V.ActivationTime = 'update diagram';

Simulink は、信号属性を伝播する前に、ブロック線図の更新中に K1 および K2 のアクティブな値を設定します。次元やデータ型などの信号属性は、モデル全体にわたって一貫性について解析されるわけではありません。生成されたコードには K1 および K2 のアクティブな値のみが含まれます。

  • update diagram analyze all choices: V のアクティベーションのタイミングを update diagram analyze all choices として指定するには、MATLAB コマンド ウィンドウで次のコマンドを入力します。次に、モデルのシミュレーションを再度実行します。

V.ActivationTime = 'update diagram analyze all choices';

Simulink は、信号属性を伝播した後に、ブロック線図の更新中に K1 および K2 のアクティブな値を設定します。信号属性は、アクティブな値と非アクティブな値の両方に伝播されます。次元やデータ型などの信号属性は、モデル全体にわたって一貫性について解析されます。生成されたコードには K1 および K2 のアクティブな値のみが含まれます。
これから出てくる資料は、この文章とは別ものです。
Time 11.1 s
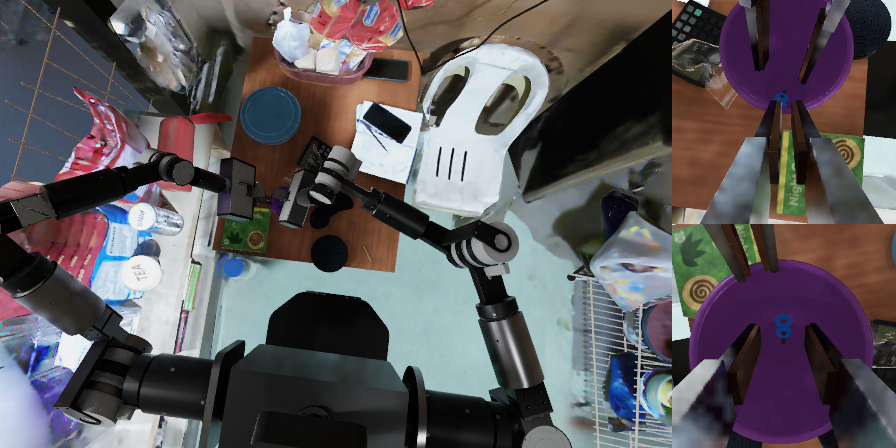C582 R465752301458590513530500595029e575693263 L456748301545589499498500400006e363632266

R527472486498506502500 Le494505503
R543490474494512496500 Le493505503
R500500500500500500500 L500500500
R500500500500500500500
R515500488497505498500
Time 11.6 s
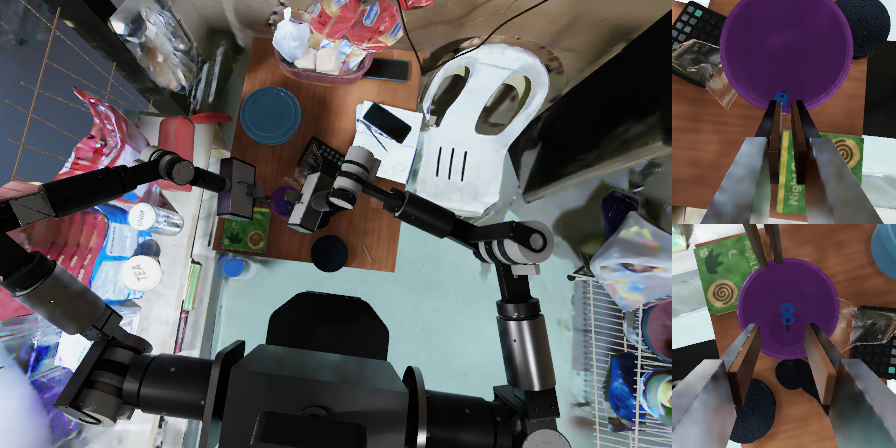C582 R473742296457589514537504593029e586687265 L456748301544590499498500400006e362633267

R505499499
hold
  • code compile: V のアクティベーションのタイミングを code compile として指定するには、MATLAB コマンド ウィンドウで次のコマンドを入力します。次に、モデルのシミュレーションを再度実行します。

V.ActivationTime = 'code compile';

Simulink はコードのコンパイル中にアクティブな選択を設定します。信号属性は、アクティブな値と非アクティブな値の両方に伝播されます。次元やデータ型などの信号属性は、モデル全体にわたって一貫性について解析されます。生成されたコードには K1 および K2 のアクティブな値と非アクティブな値の両方が含まれます。値がプリプロセッサ条件 #if および #elif 内で囲まれます。